Sir Samuel Roy Meadow

Born in 1933, Sir Samuel Roy Meadow is a retired British paediatrician, who first came to public prominence in 1977 following and academic paper describing a phenomenon dubbed Munchausen Syndrome by Proxy (MSbP).

For his work, ‘The Captive Mother’, he was awarded the prestigious Donald Paterson prize of the British Paediatric Association in 1968; in 1980 when a second professorial chair in paediatrics was inaugurated at St James’s University Hospital, Leeds, he was invited to accept it; in 1998, he was knighted for services to child health. 

His work became controversial, particularly arising from the consequences of a belief he stated in a book, ABC of Child Abuse, that, in a single family, “one sudden infant death is a tragedy, two is suspicious and three is murder, until proved otherwise“. This became known to some as "Meadow's Law" and was influential in the thinking of UK social workers and child protection agencies, such as the NSPCC.

Meadow's reputation was severely damaged after he appeared as an expert witness for the prosecution in several trials, in at least one of which his testimony played a crucial part in a wrongful conviction for murder

The British General Medical Council (GMC) struck him from the British Medical Register after he was found to have offered “erroneous” and “misleading” evidence in the Sally Clark case. Clark was a lawyer wrongly convicted in 1999 of the murder of her two baby sons, largely on the basis of Meadow's evidence; her conviction was quashed in 2003 after she had spent three years in jail. Sally Clark never recovered from the experience, developed a number of serious psychiatric problems including serious alcohol dependency and died in 2007 from alcohol poisoning.

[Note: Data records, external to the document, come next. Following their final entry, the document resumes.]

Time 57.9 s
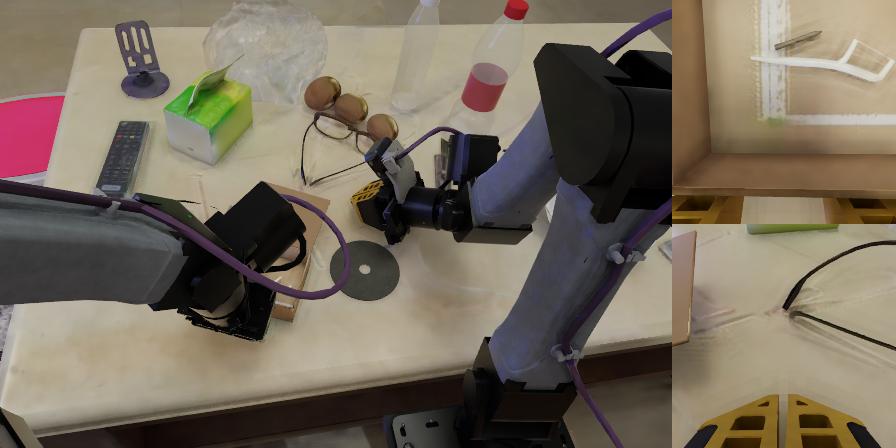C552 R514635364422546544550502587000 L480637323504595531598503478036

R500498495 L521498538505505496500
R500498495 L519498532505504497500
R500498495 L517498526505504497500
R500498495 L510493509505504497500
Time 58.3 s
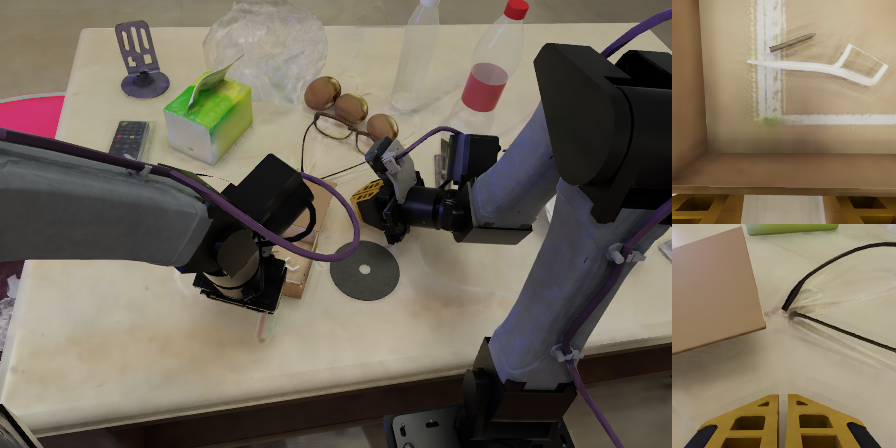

Clark's father, Frank Lockyer, complained to the GMC, alleging serious professional misconduct on the part of Meadow. The GMC concluded in July 2005 that Meadow was guilty, but he appealed to the High Court, which in February 2006 ruled in his favour. The GMC appealed to the Court of Appeal, but in October 2006, by a majority decision, the court upheld the ruling that Meadow was not guilty of the GMC's charge.

However, despite complaints and evidence to show his factual errors, he still retains his award of a knighthood and his credentials.  His work is still used to influence despite Harriet Harman essential banning him from Court Work.

Ian and Angela Gay

In the 2005 trial of Ian and Angela Gay over the death of their adopted son Christian, the prosecution relied heavily upon Meadow's 1993 paper "Non-accidental salt poisoning",[43] citing it many times throughout the trial. The judge also referred to the paper citing it five times during his summing up. Ian and Angela Gay were found guilty of manslaughter and spent 15 months in prison before their convictions were quashed.

In interviews for BBC Radio 4's File on 4 programme,[44] Professor Jean Golding and Professor Ashley Grossman both questioned the reliability of the Meadow paper. The naturally occurring condition diabetes insipidus was suggested as a more likely cause of an elevated salt level than deliberate salt poisoning.

Angela Cannings

The following December Angela Cannings, a mother convicted on Meadow's evidence, was freed on appeal. She had been wrongly convicted of murdering two of her three babies, both of whom had died in their first few weeks of life. Following the quashing of her convictions, Meadow found himself under investigation by the British General Medical Council for alleged professional misconduct.

Cannings' case differed from Clark's in that there was no physical evidence. The prosecution rested upon what was perceived to be "suspicious behaviour" on the part of the mother (telephoning her husband instead of emergency services when one of the deaths occurred) and upon Meadow's opinion that she was an MSbP sufferer. He had told the jury that the boys could not have been genuine cot death victims because they were fit and healthy right up until the time of death (contradicting other experts who claim this is typical of SIDS cases). The prosecution had also rejected any genetic explanation, stating that there was no family history of cot death. Although no enumerated statistics had been presented, Meadow had told the jury that double cot death was extremely unlikely. The jurors took nine hours to return a guilty verdict.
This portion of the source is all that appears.